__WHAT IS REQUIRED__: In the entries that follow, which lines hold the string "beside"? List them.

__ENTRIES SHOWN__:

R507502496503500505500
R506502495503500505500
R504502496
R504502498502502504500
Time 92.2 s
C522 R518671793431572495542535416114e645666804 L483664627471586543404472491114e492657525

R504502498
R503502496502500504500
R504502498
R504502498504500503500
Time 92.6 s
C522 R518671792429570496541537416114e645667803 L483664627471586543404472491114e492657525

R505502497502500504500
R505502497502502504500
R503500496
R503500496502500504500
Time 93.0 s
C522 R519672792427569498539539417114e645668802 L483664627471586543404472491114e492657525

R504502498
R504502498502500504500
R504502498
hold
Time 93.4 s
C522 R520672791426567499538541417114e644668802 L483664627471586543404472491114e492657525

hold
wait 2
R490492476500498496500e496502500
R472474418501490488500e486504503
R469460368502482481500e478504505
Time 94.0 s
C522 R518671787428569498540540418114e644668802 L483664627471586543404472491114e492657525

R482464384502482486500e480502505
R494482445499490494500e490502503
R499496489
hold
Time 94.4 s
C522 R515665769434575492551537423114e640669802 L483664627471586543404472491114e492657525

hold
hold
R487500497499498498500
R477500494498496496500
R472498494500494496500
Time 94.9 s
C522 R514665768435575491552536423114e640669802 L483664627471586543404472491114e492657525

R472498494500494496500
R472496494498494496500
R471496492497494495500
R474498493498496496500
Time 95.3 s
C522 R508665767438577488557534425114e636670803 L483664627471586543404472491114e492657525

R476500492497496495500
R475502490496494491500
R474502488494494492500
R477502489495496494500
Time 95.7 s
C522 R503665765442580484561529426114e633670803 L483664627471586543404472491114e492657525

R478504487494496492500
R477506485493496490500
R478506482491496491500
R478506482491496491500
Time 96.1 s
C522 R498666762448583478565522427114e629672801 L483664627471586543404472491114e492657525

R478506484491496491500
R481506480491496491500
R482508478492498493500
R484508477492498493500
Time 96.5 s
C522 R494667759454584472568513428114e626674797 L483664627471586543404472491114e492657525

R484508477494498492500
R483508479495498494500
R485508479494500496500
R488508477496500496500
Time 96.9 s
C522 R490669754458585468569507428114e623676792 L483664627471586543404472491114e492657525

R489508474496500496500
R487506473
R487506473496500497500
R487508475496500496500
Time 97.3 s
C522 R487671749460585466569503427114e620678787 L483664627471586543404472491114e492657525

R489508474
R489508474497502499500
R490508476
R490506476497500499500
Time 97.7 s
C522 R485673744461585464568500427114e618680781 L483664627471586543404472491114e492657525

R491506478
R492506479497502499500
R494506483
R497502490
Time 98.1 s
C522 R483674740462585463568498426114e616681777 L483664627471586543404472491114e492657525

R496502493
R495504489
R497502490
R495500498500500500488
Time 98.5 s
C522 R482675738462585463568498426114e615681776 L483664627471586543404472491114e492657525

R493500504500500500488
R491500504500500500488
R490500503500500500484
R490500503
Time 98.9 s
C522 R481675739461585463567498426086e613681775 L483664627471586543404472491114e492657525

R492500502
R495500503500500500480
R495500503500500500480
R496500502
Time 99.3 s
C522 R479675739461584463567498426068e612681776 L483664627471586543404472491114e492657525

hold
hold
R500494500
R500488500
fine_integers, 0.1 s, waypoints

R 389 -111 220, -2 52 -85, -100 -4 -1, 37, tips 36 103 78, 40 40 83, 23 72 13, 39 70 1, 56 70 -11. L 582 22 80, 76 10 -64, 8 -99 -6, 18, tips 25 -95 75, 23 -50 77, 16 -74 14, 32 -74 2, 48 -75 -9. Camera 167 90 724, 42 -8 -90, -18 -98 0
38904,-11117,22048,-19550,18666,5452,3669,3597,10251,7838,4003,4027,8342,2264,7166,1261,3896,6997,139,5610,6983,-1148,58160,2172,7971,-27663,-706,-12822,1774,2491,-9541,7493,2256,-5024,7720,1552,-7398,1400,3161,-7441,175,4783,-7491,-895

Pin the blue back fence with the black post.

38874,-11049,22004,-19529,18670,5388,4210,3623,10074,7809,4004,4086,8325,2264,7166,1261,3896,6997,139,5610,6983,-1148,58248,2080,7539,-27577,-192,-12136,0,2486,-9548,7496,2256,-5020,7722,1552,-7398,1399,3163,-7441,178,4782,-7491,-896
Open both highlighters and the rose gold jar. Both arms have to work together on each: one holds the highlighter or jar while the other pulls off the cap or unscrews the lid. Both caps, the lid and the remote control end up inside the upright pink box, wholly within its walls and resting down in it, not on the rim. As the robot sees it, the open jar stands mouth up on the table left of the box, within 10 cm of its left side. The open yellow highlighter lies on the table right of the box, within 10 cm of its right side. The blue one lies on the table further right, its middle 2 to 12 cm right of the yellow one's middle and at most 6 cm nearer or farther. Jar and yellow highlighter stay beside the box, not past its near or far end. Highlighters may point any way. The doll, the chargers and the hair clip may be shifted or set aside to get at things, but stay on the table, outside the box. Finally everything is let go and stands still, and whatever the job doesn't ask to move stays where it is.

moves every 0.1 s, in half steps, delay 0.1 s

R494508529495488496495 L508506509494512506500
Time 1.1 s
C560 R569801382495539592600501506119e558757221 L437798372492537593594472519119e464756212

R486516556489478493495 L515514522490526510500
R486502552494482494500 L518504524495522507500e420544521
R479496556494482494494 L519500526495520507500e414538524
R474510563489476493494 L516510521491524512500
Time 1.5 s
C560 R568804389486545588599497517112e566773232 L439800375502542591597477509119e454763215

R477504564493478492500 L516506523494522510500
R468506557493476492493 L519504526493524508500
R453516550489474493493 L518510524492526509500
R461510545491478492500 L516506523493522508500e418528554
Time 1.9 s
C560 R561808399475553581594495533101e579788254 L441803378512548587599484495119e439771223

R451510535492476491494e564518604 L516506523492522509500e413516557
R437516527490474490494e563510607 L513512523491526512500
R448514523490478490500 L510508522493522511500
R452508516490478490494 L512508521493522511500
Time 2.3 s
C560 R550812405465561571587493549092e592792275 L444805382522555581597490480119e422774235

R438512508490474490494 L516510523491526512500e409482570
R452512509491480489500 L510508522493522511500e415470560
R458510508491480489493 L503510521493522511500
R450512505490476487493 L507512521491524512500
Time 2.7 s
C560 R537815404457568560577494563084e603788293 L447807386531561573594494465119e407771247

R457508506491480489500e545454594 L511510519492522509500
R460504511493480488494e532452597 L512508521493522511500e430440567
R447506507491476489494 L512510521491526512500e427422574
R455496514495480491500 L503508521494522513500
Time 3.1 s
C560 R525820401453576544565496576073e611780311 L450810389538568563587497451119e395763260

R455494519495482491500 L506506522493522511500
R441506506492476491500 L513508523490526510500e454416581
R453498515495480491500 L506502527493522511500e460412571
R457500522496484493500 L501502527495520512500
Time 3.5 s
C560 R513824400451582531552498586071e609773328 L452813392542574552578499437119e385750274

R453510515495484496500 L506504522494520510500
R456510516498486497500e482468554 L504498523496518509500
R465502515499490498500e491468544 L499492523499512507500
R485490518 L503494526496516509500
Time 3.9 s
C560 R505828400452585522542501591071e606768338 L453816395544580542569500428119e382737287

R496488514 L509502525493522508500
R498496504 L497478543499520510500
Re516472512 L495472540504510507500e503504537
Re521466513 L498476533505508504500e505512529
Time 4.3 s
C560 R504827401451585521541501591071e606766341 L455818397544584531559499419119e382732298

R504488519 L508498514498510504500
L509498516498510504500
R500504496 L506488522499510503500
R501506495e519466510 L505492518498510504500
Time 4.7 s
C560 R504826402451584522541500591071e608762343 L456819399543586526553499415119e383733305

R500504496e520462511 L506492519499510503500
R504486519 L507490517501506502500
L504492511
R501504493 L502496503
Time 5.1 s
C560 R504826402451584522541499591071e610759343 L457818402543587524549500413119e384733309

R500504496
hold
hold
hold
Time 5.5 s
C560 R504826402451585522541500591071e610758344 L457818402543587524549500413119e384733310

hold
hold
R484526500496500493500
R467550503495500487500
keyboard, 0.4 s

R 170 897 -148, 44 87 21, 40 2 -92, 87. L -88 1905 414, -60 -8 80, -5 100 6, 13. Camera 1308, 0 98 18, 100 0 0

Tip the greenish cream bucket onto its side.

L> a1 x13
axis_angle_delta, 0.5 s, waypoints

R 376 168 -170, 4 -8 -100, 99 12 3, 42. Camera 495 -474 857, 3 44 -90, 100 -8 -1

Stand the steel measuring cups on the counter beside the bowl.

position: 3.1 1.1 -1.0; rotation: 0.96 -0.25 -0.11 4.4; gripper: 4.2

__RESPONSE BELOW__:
Open both highlighters and the rose gold jar. Both arms have to work together on each: one holds the highlighter or jar while the other pulls off the cap or unscrews the lid. Both caps, the lid and the remote control end up inside the upright pink box, wholly within its walls and resting down in it, not on the rim. As the robot sees it, the open jar stands mouth up on the table left of the box, within 10 cm of its left side. The open yellow highlighter lies on the table right of the box, within 10 cm of its right side. The blue one lies on the table further right, its middle 2 to 12 cm right of the yellow one's middle and at most 6 cm nearer or farther. Jar and yellow highlighter stay beside the box, not past its near or far end. Highlighters may point any way. The doll, the chargers and the hair clip may be shifted or set aside to get at things, but stay on the table, outside the box. Finally everything is let go and stands still, and whatever the job doesn't ask to move stays where it is.
Stand the steel measuring cups on the counter beside the bowl.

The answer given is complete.